The following is an interview with Hideaki Shimida about his art, specifically the most recent developments.

So, can you talk about your beginning in research music? Your previous artistic path includes many diversified instances, such as the artefacted noise by Gambetta and the serialist approach in a spectralist sense with the album by Agecement Six Juxtaposed Works (Tochnit Aleph). Could you tell me anything about these developments?

“Six Juxtaposed Works was the first step in my escape from a long period of stagnation. Before the mid-2000s, I remained silent.
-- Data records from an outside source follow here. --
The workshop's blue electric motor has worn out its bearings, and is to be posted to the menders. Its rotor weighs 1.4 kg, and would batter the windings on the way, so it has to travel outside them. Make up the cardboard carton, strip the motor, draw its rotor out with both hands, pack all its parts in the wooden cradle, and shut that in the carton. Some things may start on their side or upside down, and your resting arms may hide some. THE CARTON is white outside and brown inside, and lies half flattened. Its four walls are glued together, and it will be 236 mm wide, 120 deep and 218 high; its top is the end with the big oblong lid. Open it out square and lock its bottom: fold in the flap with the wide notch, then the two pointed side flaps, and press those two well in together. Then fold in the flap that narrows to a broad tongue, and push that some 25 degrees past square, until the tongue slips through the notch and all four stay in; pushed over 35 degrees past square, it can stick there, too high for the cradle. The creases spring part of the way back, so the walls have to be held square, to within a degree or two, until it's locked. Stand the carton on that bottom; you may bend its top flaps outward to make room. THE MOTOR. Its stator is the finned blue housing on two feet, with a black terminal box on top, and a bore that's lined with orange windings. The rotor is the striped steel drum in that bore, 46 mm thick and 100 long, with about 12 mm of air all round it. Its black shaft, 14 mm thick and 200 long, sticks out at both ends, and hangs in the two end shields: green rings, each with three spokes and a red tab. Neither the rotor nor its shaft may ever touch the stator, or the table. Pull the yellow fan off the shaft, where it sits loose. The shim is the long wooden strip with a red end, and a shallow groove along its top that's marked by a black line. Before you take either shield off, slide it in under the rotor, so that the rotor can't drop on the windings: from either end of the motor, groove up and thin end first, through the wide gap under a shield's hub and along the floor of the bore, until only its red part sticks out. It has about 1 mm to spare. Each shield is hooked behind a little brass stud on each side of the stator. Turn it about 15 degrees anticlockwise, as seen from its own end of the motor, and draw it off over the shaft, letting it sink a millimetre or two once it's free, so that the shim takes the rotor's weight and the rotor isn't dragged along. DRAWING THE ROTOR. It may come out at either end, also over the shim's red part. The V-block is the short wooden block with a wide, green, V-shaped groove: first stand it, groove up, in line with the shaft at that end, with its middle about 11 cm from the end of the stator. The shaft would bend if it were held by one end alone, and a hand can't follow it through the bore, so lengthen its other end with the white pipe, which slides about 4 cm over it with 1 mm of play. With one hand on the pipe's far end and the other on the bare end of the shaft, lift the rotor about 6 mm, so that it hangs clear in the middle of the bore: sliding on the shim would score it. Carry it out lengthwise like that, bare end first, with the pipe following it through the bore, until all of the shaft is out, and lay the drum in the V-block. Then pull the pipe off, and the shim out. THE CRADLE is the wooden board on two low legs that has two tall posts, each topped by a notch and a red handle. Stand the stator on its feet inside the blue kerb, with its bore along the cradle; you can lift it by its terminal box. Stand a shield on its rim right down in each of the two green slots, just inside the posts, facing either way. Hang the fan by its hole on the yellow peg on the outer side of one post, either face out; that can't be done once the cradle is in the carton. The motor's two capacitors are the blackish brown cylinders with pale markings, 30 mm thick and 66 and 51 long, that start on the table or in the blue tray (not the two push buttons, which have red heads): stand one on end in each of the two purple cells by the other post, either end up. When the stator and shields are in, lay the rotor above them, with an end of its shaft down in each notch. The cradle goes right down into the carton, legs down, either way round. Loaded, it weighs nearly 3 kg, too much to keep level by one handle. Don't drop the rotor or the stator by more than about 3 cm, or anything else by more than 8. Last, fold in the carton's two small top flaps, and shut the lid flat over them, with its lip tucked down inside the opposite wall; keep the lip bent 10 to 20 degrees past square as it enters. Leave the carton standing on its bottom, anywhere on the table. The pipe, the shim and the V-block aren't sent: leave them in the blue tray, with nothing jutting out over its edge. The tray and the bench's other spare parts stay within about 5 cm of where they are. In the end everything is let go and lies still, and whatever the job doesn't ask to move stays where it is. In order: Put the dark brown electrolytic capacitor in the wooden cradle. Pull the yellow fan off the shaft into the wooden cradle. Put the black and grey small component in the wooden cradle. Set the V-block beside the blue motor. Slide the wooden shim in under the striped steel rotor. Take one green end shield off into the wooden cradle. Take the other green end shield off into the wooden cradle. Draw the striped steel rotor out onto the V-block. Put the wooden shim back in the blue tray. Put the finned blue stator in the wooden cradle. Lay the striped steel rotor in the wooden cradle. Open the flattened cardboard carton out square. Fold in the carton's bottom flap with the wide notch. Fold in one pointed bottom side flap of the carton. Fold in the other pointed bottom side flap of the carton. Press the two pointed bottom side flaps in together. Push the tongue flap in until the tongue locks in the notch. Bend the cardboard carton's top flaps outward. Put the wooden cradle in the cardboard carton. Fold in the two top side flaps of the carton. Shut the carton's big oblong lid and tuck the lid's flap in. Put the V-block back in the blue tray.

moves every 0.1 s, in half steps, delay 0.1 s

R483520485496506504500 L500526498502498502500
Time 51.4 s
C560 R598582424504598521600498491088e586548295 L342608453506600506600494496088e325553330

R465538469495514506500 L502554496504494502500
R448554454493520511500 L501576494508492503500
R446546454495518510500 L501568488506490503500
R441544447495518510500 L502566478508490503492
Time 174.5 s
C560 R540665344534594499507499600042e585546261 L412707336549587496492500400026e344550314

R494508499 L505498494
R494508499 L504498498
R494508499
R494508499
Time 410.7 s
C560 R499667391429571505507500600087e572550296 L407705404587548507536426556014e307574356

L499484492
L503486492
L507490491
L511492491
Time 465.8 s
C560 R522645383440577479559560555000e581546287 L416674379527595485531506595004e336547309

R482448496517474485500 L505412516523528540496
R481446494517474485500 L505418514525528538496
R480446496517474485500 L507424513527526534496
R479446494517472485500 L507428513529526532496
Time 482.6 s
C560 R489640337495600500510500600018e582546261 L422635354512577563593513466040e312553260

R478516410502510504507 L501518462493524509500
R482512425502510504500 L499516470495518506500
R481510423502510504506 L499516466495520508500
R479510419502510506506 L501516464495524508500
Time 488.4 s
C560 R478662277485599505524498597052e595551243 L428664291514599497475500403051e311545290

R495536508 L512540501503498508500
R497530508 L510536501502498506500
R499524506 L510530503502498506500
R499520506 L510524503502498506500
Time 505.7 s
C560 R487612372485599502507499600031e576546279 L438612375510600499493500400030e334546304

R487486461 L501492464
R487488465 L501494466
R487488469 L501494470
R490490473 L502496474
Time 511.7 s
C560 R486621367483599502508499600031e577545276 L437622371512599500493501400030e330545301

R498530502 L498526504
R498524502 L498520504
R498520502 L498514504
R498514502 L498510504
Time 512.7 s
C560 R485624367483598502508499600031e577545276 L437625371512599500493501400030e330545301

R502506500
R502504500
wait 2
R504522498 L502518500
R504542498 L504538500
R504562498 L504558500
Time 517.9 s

After releasing my third album, Viosphere, in 1991, I felt like I had done everything I could. Looking back now, I can say that it was simply due to my own lack of dedication. At the time, Viosphere was dedicated to creating a unique sound image. I meticulously shredded the sound of the violin using tape and digital processing, then manually reconstructed the layers, ultimately resulting in a sound like the gentle murmur of a natural river, bringing it to a close. Since the early 2010s, I have finally felt a growing desire to create new sound images. The title of the first track on Six Juxtaposed Works (2017) relates to serialism and spectral music. I have listened to a lot of this music, and in the work, I used viola and cello for the first time, hoping to liberate it from the limited range of the violin. Daniel from Tochnit Aleph gave me an opportunity when I was feeling stuck.”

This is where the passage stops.